Chasing Ghosts

Green Zone’s conspiratorial world
Nighttime. Baghdad. March 19, 2003. The city bursts into light as “Shock and Awe” sweeps across the desert. Director Paul Greengrass (United 93, The Bourne Ultimatum) begins his latest release, Green Zone, with a black screen as the sounds of air-raid warnings and the crescendo of American bombs slowly fills the theater. After a riveting skyline view of Iraq’s capitol city under siege in the opening hours of Operation Iraqi Freedom, the viewer is thrown into the terrifying perspective of an Iraqi awoken in the night to the sounds of war.
The scene cuts, and now the viewer is in the company of Chief Warrant Officer Roy Miller (a stoic Matt Damon), as he frantically searches a Baghdad facility for weapons of mass destruction. Greengrass’s characteristic slingshot camerawork and skilled pacing masterfully convey a sense of immediacy. In the first two scenes alone, Green Zone creates a world that more closely resembles the maelstrom of Iraq than any film yet.

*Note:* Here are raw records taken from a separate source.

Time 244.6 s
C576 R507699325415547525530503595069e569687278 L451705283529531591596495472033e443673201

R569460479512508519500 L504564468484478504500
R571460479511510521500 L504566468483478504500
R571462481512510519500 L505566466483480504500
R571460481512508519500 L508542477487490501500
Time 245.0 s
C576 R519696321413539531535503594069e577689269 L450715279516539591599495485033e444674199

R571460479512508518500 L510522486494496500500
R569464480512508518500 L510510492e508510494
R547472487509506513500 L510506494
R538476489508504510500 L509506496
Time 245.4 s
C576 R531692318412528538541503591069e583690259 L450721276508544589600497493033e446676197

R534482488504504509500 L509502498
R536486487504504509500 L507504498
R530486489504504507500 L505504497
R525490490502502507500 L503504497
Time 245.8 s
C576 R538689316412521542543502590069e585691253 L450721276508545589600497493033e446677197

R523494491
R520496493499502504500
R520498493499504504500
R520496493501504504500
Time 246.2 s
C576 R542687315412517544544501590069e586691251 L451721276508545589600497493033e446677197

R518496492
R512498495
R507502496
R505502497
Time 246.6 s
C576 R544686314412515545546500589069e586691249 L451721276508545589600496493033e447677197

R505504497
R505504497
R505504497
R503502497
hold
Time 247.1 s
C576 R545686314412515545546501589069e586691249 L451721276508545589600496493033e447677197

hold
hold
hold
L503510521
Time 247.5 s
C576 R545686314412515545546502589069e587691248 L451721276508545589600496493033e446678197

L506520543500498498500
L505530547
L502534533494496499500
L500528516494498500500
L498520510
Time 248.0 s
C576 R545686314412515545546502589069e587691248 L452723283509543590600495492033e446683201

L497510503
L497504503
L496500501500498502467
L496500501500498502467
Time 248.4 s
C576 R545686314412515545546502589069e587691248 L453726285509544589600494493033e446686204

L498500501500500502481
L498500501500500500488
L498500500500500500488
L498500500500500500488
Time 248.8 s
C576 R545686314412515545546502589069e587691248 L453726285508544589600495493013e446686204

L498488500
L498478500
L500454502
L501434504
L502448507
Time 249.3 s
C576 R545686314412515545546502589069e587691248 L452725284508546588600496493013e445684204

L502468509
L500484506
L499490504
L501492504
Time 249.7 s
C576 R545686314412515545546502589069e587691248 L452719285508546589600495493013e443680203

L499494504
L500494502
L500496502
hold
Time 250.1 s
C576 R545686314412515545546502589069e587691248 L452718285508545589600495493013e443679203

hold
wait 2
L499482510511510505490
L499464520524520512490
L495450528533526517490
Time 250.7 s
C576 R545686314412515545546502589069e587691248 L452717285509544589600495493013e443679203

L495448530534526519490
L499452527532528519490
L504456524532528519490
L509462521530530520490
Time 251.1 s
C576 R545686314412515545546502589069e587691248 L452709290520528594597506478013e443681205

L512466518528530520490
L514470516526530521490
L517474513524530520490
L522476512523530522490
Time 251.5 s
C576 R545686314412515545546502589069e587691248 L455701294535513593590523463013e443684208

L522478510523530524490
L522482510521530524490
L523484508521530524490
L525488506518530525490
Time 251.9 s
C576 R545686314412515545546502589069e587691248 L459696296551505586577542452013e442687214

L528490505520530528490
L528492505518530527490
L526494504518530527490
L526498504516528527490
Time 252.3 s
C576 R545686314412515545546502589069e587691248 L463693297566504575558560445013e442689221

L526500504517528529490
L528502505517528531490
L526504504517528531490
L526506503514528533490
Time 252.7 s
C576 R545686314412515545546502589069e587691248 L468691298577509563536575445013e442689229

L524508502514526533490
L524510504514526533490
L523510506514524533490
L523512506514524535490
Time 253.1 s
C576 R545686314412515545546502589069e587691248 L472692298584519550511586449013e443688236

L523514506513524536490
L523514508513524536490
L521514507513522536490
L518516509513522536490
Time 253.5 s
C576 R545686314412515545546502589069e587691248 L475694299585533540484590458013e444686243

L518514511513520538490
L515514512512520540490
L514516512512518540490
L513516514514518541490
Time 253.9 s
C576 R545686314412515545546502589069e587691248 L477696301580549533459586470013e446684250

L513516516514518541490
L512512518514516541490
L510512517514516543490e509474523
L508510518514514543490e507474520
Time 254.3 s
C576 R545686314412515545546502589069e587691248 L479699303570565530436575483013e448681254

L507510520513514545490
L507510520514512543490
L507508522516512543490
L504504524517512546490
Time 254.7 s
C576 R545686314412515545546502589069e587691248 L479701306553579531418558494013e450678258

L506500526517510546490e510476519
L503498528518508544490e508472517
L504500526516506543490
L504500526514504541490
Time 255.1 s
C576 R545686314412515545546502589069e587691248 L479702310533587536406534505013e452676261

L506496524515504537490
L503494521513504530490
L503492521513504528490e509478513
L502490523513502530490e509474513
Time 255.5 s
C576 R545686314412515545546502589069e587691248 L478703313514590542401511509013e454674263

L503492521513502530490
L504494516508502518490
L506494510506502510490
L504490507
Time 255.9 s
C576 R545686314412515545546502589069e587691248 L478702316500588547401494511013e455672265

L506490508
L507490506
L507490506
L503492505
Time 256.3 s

Unfortunately, the film’s bracingly realistic style is soon put into the service of a caricature-laden plot and a thinly veiled leftist politics. This turn for the worse is disappointing but not all that surprising. Green Zone continues a long line of recent Hollywood films that fail to engage politics and war in all their grim and tragic complexity—resorting to one-dimensional characters, clichéd monologues, and a conspiracy theory-based plot.
Where are the Weapons?
Roy Miller and his squad keep coming up empty-handed at every potential WMD site they visit. Suspicious and frustrated, Miller teams up with Martin Brown (Brendan Gleeson), a veteran CIA officer, and the two begin a rogue mission to determine the reason for the intelligence failures. Their efforts place them in opposition to Clark Poundstone (Greg Kinnear), a top official in the Department of Defense, and a composite figure clearly drawn from L. Paul Bremer, Donald Rumsfeld, and Douglas Feith. Poundstone is a quintessentially Machiavellian bureaucrat. His every move seems choreographed to provoke the viewer’s disdain.
Miller’s investigation also leads him to a close encounter with General Al Rawi, Saddam Hussein’s top general. Al Rawi becomes the missing link in Miller’s investigation. As he slowly puts the pieces together with the help of Lawrie Dayne (Amy Ryan), a Wall Street Journal reporter who was Poundstone’s mouthpiece in the run-up to the war, he begins to realize that Poundstone is hiding something about the missing WMDs. Predictably, to get to the bottom of things, Miller has to defy orders and take matters into his own hands—for a moment, one almost expects Poundstone to shout “Bourne’s gone rogue!” into a satellite phone.
Greengrass returns to form with a brilliant chase scene at the end of the film. As Miller and one of Poundstone’s cronies from Special Forces (Jason Isaacs) chase General Al Rawi through the streets of Baghdad, an American helicopter follows them from above as they weave and wind through the city’s tight neighborhoods amid a barrage of bullets. The editing in this scene is amazing, as the viewer switches between the three parties at a nearly inconceivable pace. When the dust has cleared, Baghdad is ablaze and the descent towards sectarian violence has begun. The sequence will remind fans of Greengrass’s admirable work in the last two Jason Bourne movies.
The Lessons of War
Nearly seven years have passed since the futile search for WMDs portrayed in Green Zone. With almost 4,400 American soldiers and countless Iraqi civilians dead, the country has witnessed the tragic and bitter consequences of war. Yet for some, the war provides the opportunity to promote a simplistic agenda. Green Zone’s paranoid plot does little to dispel the perception that Hollywood liberals can’t think of anything more sophisticated to say about Iraq than “Bush lied, people died.”
There is no doubt that a huge intelligence failure occurred in the run-up to the Iraq War. However, Greengrass turns the intelligence community into a locus of preposterous corruption, purposely constructed to justify American imperialism. Greengrass’s Iraq war is a game in which powerful officials push misinformation in order to lead innocent soldiers into a vicious, deadly quagmire. Reasonable critics and supporters of the war might enjoy the film, but they need not accept its maddeningly simplistic political message.
Jeffrey Lerman ‘13 is a Contributing Writer.